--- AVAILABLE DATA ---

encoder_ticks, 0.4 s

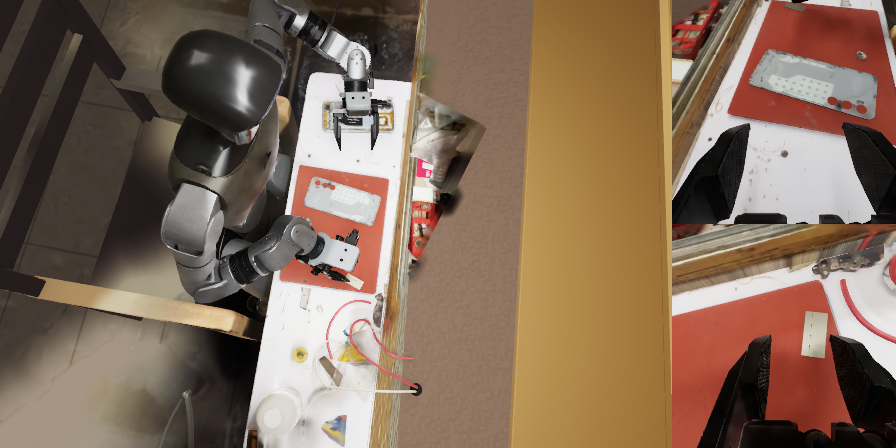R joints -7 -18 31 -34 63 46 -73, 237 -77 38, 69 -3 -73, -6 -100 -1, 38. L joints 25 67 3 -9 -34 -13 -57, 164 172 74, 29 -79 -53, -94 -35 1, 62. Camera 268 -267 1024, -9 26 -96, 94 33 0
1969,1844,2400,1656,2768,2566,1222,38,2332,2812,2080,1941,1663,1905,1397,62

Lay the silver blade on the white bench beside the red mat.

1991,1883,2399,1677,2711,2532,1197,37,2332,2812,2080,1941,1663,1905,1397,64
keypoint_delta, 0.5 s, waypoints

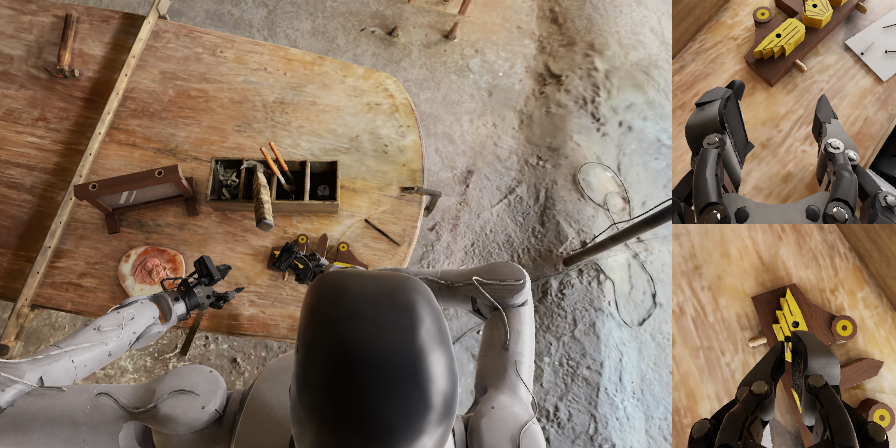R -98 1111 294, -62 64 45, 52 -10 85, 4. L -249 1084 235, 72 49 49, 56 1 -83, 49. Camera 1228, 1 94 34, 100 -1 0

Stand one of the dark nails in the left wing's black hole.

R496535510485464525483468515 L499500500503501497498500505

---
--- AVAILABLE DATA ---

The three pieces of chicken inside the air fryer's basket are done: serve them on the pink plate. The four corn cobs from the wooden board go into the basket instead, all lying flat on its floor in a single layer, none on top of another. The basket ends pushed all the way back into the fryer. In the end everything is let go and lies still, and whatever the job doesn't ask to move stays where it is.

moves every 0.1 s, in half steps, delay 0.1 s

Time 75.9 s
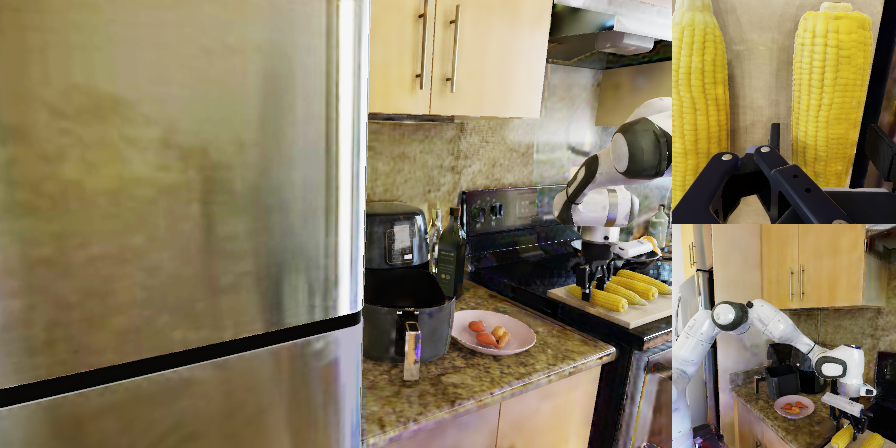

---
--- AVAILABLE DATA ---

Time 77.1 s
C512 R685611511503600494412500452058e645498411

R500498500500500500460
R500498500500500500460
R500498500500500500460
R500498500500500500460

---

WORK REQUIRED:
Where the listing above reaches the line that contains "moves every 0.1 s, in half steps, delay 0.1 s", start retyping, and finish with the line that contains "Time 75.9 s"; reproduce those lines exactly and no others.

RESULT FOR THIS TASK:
moves every 0.1 s, in half steps, delay 0.1 s

Time 75.9 s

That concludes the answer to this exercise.